Durée émission : 3 min

Non, l'Europe ne fait pas rien contre le coronavirus!

© RCF

Dans le traitement de la crise du coronavirus, beaucoup critiquent l'Europe, mettant en avant la Russie ou la Chine, une critique néfaste pour Isabelle de Gaulmyn

Ces derniers temps, nombreux ont été ceux qui, dans les journaux ou plateaux télé, ont fustigé l’Europe. On montrait des chinois venant en aide aux Italiens, des avions russes atterrir en Lombardie, et en revanche, des drapeaux européens déchirés de rage, par les mouvements populistes en Italie comme en Espagne. Cet euro-bashing, non seulement est complètement faux, mais en plus dangereux. Il instille cette petite musique dans l’esprit des gens, que l’Europe ne sert à rien, qu’elle a failli, et que finalement, d’autres solidarités, avec la Russie ou la Chine, sont plus efficaces.

C’est totalement faux. Certes, il y a eu des maladresses au début, mais, personne n’avait alors pris la mesure, dans aucun pays, de la gravité de l’épidémie. Ensuite, l’aide apportée à l’Italie par les pays européens, les transferts de malades, les mises en commun d’achat de matériel, n’ont rien à voir avec les quelques matériaux débarqués par les Russes, ou les chinois, à grand renfort de publicité Des fonds de cohésion ont été débloqués dès le 30 mars par l’Europe pour les pays touchés.Plus largement en Europe, Il y a eu beaucoup de gestes de solidarité, même moins médiatisés : des malades français ou italiens pris en charge par l’Allemagne. Des coups de main réciproques entre les Tchèques et Polonais. Certes, il n’existe pas d’ambulances avec le drapeau européen, car la santé ne fait pas partie des compétences européennes. Mais pour la recherche, des programmes européens de recherche ont été lancés qui permet à des laboratoires de différents pays de collaborer ensemble.
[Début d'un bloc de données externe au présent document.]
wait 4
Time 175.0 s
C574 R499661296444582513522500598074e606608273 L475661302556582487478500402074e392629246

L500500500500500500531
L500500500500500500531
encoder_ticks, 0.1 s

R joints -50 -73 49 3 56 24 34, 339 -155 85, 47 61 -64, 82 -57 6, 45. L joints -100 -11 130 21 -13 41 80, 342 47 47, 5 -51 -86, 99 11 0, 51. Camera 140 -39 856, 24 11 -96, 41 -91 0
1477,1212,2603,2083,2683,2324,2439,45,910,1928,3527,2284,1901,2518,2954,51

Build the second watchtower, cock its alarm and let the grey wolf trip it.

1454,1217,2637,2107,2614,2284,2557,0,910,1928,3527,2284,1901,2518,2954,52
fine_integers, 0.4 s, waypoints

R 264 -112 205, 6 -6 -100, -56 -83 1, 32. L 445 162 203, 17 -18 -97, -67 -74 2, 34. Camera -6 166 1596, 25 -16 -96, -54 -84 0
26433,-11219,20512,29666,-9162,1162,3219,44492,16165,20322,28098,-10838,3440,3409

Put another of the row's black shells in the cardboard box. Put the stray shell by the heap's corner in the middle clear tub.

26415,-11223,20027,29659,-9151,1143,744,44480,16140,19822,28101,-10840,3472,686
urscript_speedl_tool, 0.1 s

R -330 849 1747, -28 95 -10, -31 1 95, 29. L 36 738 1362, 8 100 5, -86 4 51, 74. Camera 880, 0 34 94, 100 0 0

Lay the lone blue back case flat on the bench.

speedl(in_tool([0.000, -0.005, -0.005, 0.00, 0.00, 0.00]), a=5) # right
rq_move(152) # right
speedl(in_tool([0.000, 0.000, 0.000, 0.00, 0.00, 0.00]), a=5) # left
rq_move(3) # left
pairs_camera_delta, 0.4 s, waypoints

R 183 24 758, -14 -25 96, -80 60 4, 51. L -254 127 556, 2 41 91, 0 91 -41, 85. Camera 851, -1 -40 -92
Il y a eu aussi ce que l’on peut appeler une « solidarité indirecte». C’est-à-dire que du jour au lendemain, on a supprimé toutes les obligations en matière de stabilité budgétaire, tout comme les règles qui encadrent les pays pour éviter les distorsions de concurrences, laissant aux gouvernements de chaque pays la possibilité d’intervenir pour aider massivement leurs économies. Alors c’est vrai qu’il reste maintenant à mettre en place, pour l’après-crise , une solidarité financière européenne. On a surtout retenu les propos des Pays Bas, pays du Nord, contre les pays du Sud, et en particulier l’Italie. Mais depuis une prise de conscience assez exceptionnelle s ‘est fait jour, pour trouver une réponse adéquate au niveau européen, y compris dans les pays les plus réticents. Un certain nombre de propositions sont sur la table, et ce sera à l’eurogroupe de mardi de commencer à discuter les instruments financiers les plus à même de permettre la relance. Une forme de malédiction pèse sur les pays du sud, premiers touchés par la crise de l’euro, pour les migrants, et maintenant, la crise sanitaire. Mais il faut rappeler que la solidarité est inhérente au projet européen. L’Europe a trois piliers dit Jacques Delors, la concurrence qui stimule, la coopération qui renforce, et la solidarité qui unit. S’il manque l’un des trois, c’en est finit du projet européen.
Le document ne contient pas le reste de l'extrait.